The priest, who had been mildly interested in the proceedings, shook his head and left. They waited all morning as the sun grew hotter, until the steward came and told him a spectacle was due to start within the hour.
Polonus squinted up at the man, whose sympathy was clear on his face. “Maybe it was the wrong fish.” He held up a warm and smelly carcass to the steward. “Does this look like sheatfish to you?” The man had shrugged and walked away.
Polonus left, with a sincere apology to the dead dog, and made straight for the Chambari tribe. Four days after he sat in the dirt of great violence at dawn, he presented the wise woman Cosomatura with a bill of what the whole venture had set him back, and demanded reparation.
“Why?” she asked, sitting on that pile of animal skins, waving away a fly with a bangled hand. He stared at her, and deliberately swung his gaze to the chained and drooling Kardus.
“It didn’t work, that’s why. You’re a fraud, and I want my money back. I want you to pay me the coin I spent on the charm itself and on all the things I had to
buy to make it work. Do you know how much sheatfish cost? Do you know I had to send to Caesarea for them?”
She seized on it. “Caesarea?”
“Yes, Caesarea. Nobody is hauling in nets stuffed with sheatfish at the Galilee, let me tell you.”
“Well, there’s your problem. I told you the charm had to be absolutely precise for it to work. You were to use fresh sheatfish. Now if you had to send to Caesarea for them,” she said, and shook her head regretfully, “they were not fresh.”
And all his stupidity came crashing down upon him in one stunning inglorious moment. Polonus, who had once taught the most brilliant minds at the most promising school Palestine had to offer . . . Polonus, who had earned a name even the great Callimachus had taken note of . . . Polonus, captain of the academy and leader of the once-revered Decaphiloi, stood now before a fat and baleful huckster, brandishing before her a bill of his own foolishness.
He let the bill slip from his fingers and said, “Come on, Kardus,” and led him home.
The event had not cured him of hope for his old student. He remembered the look on the young Kardus’s face whenever he arrived at the inn with another scroll. How he loved that eagerness.
He remembered introducing Kardus to his friends.
He remembered introducing Kardus to Portia.
Polonus watched the twitching Kardus. That was the one thing he wished with all his heart he hadn’t done. Antenor had warned him, and he did not listen.

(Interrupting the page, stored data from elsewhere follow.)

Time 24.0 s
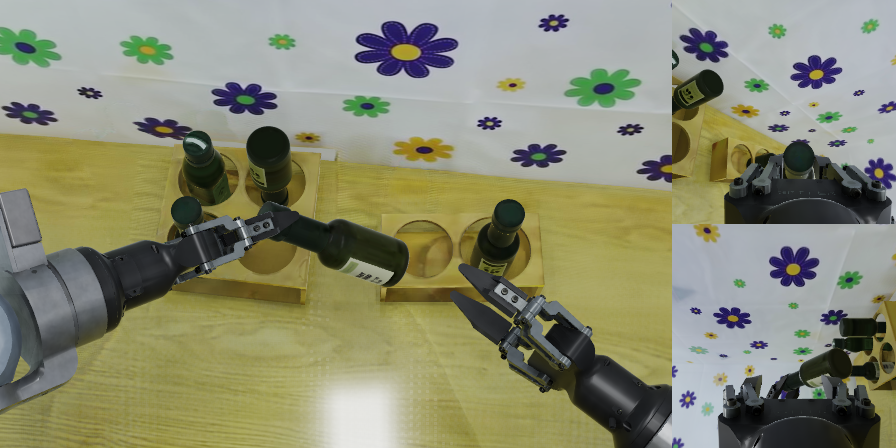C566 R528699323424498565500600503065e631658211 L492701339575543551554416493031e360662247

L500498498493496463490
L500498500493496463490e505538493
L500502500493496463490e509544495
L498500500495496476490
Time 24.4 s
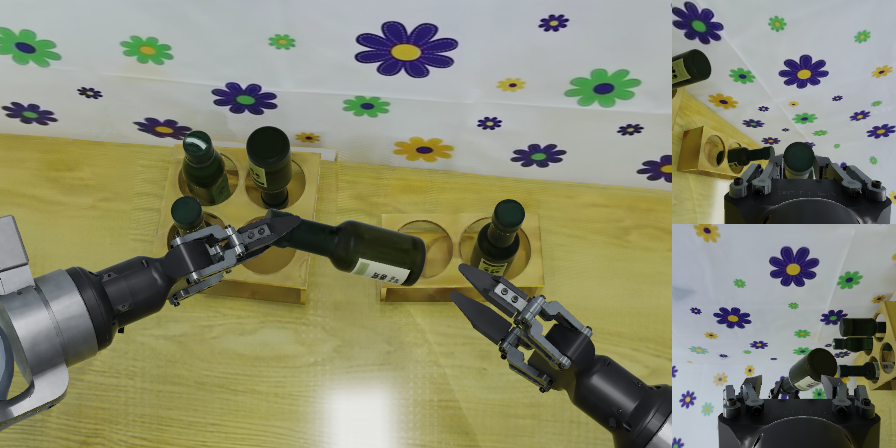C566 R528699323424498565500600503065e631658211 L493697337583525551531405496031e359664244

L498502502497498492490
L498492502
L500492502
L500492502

For by then, things had changed with Kardus.
The schoolboy became a young man, and the young man grew . . . tiresome. He was brilliant, and he knew it. He was bloated with his gifts. He had a startling acumen for battle strategies and tactics; he could pick up an entire language in the time it took Polonus to read a book. At the age of twenty, he was fluent in Greek, Latin, at least one form of Persian, and Parthian.
Was it his own fault Kardus ended up the way he did?
In the beginning, Polonus had to work against the negative forces at the inn, the boy’s mother in particular. She was a viciously strange woman, furious with Kardus for learning from Polonus, malevolent with the father for allowing it. The child had a nervous habit then, always blinking his wide eyes, except when he forgot himself in the salvation of education. The blinking never failed to go away then, and Polonus knew he had to handle this child carefully. He was careful to praise him lavishly for any accomplishment, careful to employ positive forces to counter all the negative forces that had borne down on the child ever since that shrew gave birth to him.